Convergence Analysis of Federated Learning Methods Using Backward Error Analysis
This provides theoretical insights into federated learning convergence for researchers, though it is incremental as it builds on existing methods with a new analytical perspective.
The paper analyzes the convergence behavior of federated learning algorithms on non-IID data by identifying implicit regularizers through backward error analysis, showing that FedAvg's regularizer increases gradient variance and hampers convergence, while FedSAM and SCAFFOLD partially or fully mitigate biases to improve convergence.
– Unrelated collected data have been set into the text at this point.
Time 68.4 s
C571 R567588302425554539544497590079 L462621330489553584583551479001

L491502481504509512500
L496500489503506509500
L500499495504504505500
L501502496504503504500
Backward error analysis allows finding a modified loss function, which the parameter updates really follow under the influence of an optimization method. The additional loss terms included in this modified function is called implicit regularizer. In this paper, we attempt to find the implicit regularizer for various federated learning algorithms on non-IID data distribution, and explain why each method shows different convergence behavior. We first show that the implicit regularizer of FedAvg disperses the gradient of each client from the average gradient, thus increasing the gradient variance. We also empirically show that the implicit regularizer hampers its convergence. Similarly, we compute the implicit regularizers of FedSAM and SCAFFOLD, and explain why they converge better. While existing convergence analyses focus on pointing out the advantages of FedSAM and SCAFFOLD, our approach can explain their limitations in complex non-convex settings. In specific, we demonstrate that FedSAM can partially remove the bias in the first-order term of the implicit regularizer in FedAvg, whereas SCAFFOLD can fully eliminate the bias in the first-order term, but not in the second-order term. Consequently, the implicit regularizer can provide a useful insight on the convergence behavior of federated learning from a different theoretical perspective.